To bolster this, Mencap, backed by the Royal College of Nursing (RCN), was calling for more to be done.

The charity also sent Freedom of Information (FOI) requests to NHS foundation trusts and English universities offering courses in medicine or adult nursing. The FOI requests gathered 63 responses from universities and 118 responses from trusts.

These revealed:

  •  Almost half (47%) of hospitals do not include information on learning disability in their induction training for clinical staff
  • Almost a quarter (22%) of universities do not include training on making reasonable adjustments to the care of someone with a learning disability (which are a legal duty under the Equality Act 2010) in their undergraduate medicine degree.
Jan Tregelles, Mencap’s chief executive, said: “Every day, three people with a learning disability die avoidable deaths. Yet, a quarter of health professionals say they have never been given training on learning disability. We all need to act to fix this.

“NHS England has made real efforts to improve care for people with a learning disability but this scandal has been well-known for over a decade, and families still contact us who believe their loved ones should not have died whilst in hospital care.
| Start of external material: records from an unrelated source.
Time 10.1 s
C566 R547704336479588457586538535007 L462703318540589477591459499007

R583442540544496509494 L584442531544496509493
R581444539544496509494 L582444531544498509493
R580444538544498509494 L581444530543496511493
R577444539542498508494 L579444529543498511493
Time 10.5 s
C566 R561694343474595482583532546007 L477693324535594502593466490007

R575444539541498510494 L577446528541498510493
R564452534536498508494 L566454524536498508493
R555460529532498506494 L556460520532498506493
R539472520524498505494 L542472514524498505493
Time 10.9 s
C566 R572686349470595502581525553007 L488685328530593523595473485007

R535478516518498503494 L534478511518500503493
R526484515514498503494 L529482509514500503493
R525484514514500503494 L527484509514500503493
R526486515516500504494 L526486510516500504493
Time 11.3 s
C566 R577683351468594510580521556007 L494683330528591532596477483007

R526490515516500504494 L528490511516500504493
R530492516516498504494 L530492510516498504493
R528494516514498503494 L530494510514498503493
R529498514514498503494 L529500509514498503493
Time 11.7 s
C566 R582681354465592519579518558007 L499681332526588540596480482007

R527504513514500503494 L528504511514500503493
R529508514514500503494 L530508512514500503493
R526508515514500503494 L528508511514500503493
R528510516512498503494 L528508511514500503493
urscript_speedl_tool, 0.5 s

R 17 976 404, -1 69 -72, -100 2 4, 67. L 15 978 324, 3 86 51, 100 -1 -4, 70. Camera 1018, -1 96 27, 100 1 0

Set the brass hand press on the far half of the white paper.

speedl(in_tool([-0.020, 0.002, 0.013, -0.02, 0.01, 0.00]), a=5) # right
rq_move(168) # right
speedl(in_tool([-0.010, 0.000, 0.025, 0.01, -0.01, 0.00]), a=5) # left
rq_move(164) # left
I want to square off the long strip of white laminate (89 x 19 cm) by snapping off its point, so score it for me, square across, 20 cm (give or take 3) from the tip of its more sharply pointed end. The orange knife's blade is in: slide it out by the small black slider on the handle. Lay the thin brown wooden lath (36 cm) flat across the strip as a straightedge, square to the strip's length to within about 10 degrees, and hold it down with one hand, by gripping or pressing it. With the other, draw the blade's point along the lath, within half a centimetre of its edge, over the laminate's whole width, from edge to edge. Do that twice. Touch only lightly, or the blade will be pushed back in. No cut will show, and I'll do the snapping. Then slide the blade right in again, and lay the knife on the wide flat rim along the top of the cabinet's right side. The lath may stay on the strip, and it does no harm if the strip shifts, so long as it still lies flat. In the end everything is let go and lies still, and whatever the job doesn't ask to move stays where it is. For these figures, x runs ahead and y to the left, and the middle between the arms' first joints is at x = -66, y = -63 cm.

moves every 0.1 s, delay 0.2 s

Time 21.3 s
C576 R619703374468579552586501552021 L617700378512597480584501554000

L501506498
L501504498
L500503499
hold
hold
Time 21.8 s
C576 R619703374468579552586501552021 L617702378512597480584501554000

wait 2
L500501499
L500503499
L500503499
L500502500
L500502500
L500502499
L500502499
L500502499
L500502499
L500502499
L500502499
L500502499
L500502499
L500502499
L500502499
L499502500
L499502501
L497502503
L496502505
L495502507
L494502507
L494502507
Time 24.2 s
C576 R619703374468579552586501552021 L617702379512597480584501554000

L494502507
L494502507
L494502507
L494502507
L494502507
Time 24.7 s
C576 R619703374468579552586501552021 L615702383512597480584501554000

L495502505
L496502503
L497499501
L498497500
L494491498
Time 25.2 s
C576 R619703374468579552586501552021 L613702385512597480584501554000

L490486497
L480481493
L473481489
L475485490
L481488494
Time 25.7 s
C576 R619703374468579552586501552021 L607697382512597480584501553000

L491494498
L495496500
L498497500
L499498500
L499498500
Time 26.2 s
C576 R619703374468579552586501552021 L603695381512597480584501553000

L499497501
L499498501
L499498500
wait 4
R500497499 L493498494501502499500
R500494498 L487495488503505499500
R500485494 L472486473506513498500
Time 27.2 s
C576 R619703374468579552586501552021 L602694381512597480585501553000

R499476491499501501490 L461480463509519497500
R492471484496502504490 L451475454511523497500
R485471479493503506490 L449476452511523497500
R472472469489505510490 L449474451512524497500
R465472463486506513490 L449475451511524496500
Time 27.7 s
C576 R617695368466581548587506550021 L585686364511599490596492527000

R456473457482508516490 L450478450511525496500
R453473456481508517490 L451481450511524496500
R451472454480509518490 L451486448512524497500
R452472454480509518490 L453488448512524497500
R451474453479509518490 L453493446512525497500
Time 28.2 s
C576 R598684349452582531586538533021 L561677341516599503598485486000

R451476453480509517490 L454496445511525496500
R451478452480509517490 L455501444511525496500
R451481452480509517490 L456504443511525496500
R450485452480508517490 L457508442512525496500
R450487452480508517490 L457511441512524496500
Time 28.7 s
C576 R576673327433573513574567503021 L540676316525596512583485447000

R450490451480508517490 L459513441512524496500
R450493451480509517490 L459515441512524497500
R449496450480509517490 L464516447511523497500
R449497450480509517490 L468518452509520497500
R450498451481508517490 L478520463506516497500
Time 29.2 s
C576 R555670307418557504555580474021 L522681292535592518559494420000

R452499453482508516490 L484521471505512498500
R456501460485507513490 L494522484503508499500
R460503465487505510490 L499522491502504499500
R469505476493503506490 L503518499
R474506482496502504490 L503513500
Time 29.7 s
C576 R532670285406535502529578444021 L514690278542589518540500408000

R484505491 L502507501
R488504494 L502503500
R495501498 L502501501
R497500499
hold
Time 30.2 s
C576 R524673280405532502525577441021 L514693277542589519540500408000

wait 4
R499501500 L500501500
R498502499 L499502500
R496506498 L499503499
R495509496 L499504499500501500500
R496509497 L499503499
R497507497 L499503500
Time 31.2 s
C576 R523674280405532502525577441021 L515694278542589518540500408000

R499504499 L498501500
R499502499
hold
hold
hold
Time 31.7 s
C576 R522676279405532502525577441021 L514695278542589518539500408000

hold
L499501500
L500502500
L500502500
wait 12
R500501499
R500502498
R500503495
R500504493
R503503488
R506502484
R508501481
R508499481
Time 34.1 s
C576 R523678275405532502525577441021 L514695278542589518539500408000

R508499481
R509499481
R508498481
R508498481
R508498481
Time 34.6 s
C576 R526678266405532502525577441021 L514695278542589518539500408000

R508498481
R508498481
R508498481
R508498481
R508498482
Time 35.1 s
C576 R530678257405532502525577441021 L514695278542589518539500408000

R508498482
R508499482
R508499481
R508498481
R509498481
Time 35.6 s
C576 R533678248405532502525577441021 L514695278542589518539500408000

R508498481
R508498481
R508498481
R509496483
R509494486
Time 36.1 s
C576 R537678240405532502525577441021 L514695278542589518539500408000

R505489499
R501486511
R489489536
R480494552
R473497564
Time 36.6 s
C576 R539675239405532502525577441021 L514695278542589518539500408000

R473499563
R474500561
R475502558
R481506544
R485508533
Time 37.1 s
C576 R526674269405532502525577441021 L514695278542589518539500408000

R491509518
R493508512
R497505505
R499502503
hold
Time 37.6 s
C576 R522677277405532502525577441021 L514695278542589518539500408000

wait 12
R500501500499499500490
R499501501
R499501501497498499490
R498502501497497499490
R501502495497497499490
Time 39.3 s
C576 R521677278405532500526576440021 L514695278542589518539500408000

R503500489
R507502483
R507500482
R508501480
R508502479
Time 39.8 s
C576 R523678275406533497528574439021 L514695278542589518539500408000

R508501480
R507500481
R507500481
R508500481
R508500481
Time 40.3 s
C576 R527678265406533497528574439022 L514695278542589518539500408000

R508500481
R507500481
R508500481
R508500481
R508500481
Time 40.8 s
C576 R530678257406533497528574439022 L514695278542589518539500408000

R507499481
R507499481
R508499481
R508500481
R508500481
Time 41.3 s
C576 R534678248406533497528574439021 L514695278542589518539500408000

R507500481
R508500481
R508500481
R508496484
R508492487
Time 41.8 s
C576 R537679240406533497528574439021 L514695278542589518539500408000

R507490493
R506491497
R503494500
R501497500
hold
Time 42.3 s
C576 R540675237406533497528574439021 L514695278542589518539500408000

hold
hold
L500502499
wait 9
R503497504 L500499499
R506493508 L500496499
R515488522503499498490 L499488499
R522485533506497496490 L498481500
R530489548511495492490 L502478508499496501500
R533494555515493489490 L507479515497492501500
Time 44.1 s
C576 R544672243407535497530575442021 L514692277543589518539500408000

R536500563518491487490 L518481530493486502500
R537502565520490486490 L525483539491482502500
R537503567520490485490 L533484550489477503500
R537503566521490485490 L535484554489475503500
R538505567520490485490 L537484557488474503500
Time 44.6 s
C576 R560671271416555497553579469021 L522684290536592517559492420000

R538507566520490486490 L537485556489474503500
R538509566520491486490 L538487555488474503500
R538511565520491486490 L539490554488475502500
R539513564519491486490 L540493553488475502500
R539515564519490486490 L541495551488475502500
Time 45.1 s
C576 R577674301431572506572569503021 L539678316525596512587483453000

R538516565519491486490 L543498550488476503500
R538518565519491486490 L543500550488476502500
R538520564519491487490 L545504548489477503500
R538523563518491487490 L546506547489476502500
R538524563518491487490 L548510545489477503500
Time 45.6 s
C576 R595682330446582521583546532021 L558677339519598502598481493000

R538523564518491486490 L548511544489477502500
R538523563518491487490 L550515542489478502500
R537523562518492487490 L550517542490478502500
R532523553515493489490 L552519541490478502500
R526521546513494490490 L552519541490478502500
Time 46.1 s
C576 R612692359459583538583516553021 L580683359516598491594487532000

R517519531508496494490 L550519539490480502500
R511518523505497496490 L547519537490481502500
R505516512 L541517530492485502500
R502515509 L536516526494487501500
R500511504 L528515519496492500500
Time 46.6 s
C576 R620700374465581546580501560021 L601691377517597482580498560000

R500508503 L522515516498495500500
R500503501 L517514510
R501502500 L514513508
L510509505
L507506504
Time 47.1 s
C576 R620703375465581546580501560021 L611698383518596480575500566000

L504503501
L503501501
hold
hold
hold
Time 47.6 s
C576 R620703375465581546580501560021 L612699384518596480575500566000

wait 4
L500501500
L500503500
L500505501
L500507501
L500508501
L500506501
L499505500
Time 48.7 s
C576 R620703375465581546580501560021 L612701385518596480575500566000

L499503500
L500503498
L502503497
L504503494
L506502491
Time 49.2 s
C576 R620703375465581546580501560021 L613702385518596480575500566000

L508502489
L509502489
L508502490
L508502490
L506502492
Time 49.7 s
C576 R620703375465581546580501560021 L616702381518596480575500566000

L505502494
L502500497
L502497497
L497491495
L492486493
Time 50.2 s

“Government and NHS England must now ensure no healthcare professional steps foot in a hospital without having training on providing healthcare to people with a learning disability.”

RCN chief executive and general secretary Janet Davies said: “No patient should ever die or be harmed because healthcare staff haven’t had the right training to care for them properly.

“Nursing staff want to be able to deliver the best possible care to every patient, but they need the right education to be able to do that.”

*Glover, G. and Emerson, E. Estimating how many deaths of people with learning disabilities in England could be prevented by better medical care (2013). Tizard Learning Disability Review, 18(3): 146-149. DOI:10.1108/TLDR-03-2013-0025
**Heslop, P., Blair, P., Fleming, P., Hoghton, M., Marriott, A., & Russ, L. (2013) Confidential Inquiry into premature deaths of people with learning disabilities (CIPOLD): Final Report (2013). Norah Fry Research Centre.